From a Microsoft perspective, you can use both Hybrid and Azure AD native configurations. There may be some limitations for Jamf Connect, but for Jamf Pro - the identities should work in the same way - as long as you sync your accounts to Azure AD.
Are there plans to integrate Jamf Pro and Intune more in-depth in the future?
Yes, yesterday's announcement on the iOS integration is a great step on the way. I do foresee more integrations in the future - especially from a security point of view. That is not limited to Microsoft Intune, but to the full M365 stack.
Is this only for checking compliance on MacOS, or will it work with iOS devices as well?

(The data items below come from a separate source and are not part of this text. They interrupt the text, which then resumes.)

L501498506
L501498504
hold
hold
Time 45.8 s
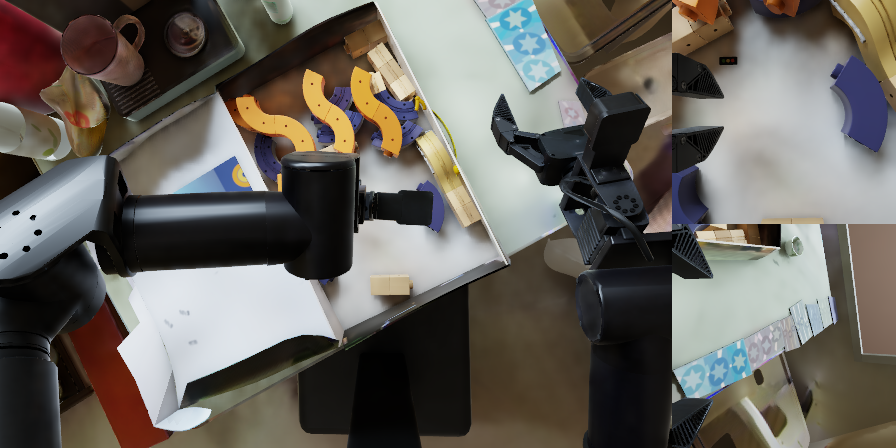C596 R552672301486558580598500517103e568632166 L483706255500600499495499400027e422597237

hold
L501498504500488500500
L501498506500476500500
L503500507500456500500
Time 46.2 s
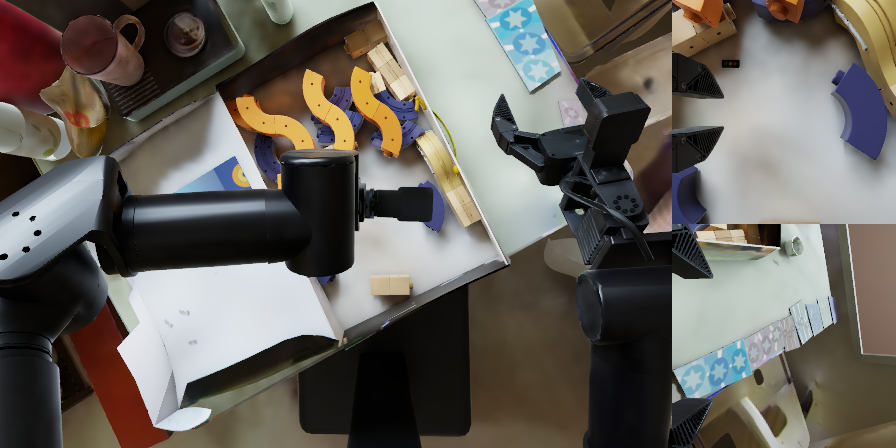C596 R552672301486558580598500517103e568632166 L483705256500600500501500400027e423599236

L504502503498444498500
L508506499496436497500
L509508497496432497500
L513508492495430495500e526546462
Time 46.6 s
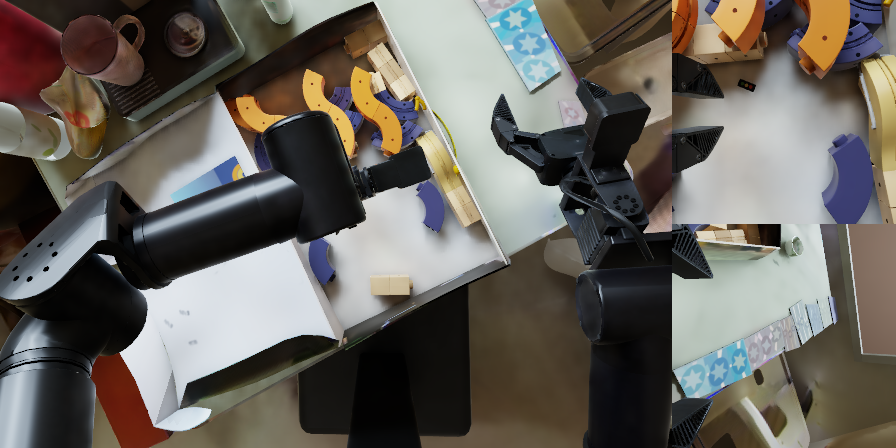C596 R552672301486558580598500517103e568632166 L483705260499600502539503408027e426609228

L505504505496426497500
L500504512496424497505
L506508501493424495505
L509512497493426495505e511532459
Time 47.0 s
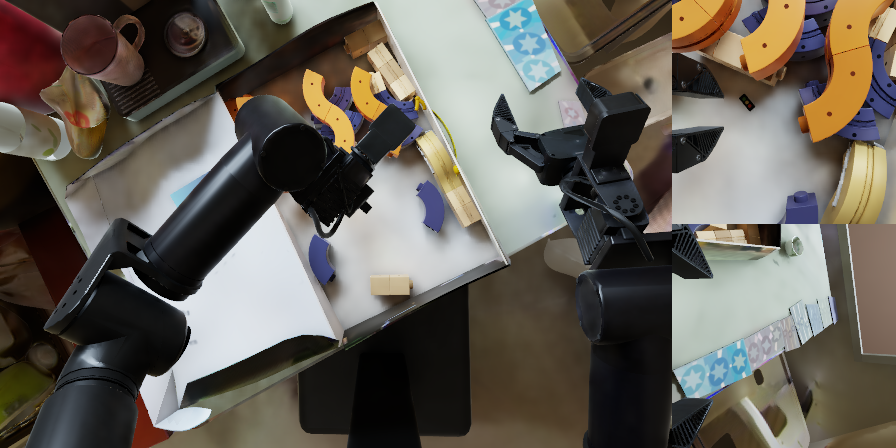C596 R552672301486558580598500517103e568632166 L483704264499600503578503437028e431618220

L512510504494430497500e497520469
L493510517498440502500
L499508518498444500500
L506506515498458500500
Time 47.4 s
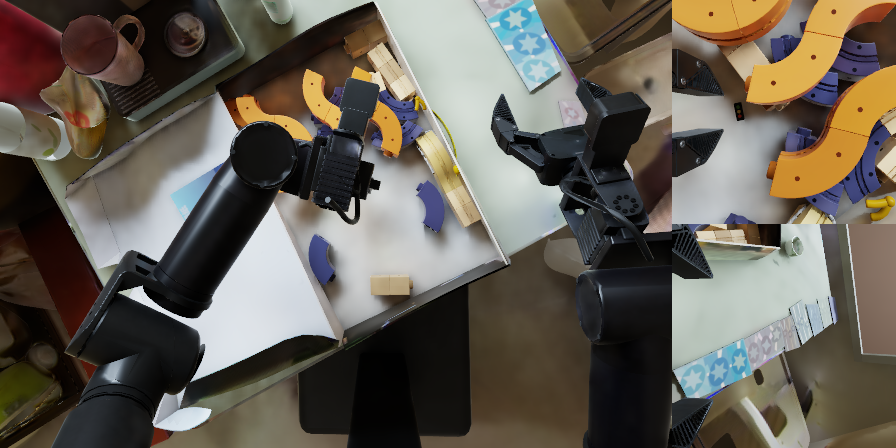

That capability was announced yesterday. So now it's possible to manage compliance on both macOS and iOS using Jamf Pro and Microsoft Intune.
What are best-recommended compliance Policy
Compliance policies are very different from organization to organization. You can read more about it on my blog here: https://www.kneedeepintech.com/the-underestimated-compliance-policy-in-microsoft-intune/ or in the official MS documentation here: https://docs.microsoft.com/en-us/mem/intune/protect/device-compliance-get-started
Is it possible to use if a Mac computer is in Jamf but not AD Bound?
Yes! The computers shouldn't be in AD at all tbh - and you don't need to use Jamf connect integrated with Azure AD either — even if I do recommend it.
If a user has a Smart Phone and Computer - if the computer is non-compliant does the Smart Phone also lose access since it is user-based?
No, its always the combination of the user and the device that is being evaluated for compliance. So if your mac is non-compliant and your iPhone is compliant you can connect from the phone but not from the computer. However, if you user is non-compliant (which is a feature in Azure AD) you cant connect from any device.
We are looking to migrate from SCCM/Config Manager to Intune in the next budgetary year. If we are not using AAD federation for SaaS authentication/gatekeeping, is there a good use-case for integrating with Jamf Pro?
It depends, if you use Office 365 then there are definitely a lot of value with the integration. But the value increases with the amount of Azure AD integrated apps you have an want to protect.
Does MAM work with macOS as it does with iOS/iPadOS?
No, currently there are limited device-based data protection capabilities for macOS - but there are solutions in development, and I would advise you to look into Microsoft Cloud App Security to enable a better data protection environment on your Macs - if you are using Office 365.